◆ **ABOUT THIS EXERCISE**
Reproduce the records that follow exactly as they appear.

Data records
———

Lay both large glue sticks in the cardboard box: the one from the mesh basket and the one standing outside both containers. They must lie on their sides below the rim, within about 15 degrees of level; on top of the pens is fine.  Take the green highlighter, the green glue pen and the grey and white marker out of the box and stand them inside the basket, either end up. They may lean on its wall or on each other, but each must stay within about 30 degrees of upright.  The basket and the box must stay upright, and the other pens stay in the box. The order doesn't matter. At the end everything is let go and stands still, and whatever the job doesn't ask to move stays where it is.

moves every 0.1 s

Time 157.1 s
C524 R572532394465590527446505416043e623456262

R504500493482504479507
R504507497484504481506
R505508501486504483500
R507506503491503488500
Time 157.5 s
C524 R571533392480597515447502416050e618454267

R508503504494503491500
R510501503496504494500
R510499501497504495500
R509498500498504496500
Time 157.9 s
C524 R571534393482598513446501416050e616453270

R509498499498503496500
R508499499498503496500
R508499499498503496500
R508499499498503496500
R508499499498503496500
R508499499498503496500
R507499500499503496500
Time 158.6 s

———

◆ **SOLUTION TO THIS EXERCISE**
Lay both large glue sticks in the cardboard box: the one from the mesh basket and the one standing outside both containers. They must lie on their sides below the rim, within about 15 degrees of level; on top of the pens is fine.  Take the green highlighter, the green glue pen and the grey and white marker out of the box and stand them inside the basket, either end up. They may lean on its wall or on each other, but each must stay within about 30 degrees of upright.  The basket and the box must stay upright, and the other pens stay in the box. The order doesn't matter. At the end everything is let go and stands still, and whatever the job doesn't ask to move stays where it is.

moves every 0.1 s

Time 157.1 s
C524 R572532394465590527446505416043e623456262

R504500493482504479507
R504507497484504481506
R505508501486504483500
R507506503491503488500
Time 157.5 s
C524 R571533392480597515447502416050e618454267

R508503504494503491500
R510501503496504494500
R510499501497504495500
R509498500498504496500
Time 157.9 s
C524 R571534393482598513446501416050e616453270

R509498499498503496500
R508499499498503496500
R508499499498503496500
R508499499498503496500
R508499499498503496500
R508499499498503496500
R507499500499503496500
Time 158.6 s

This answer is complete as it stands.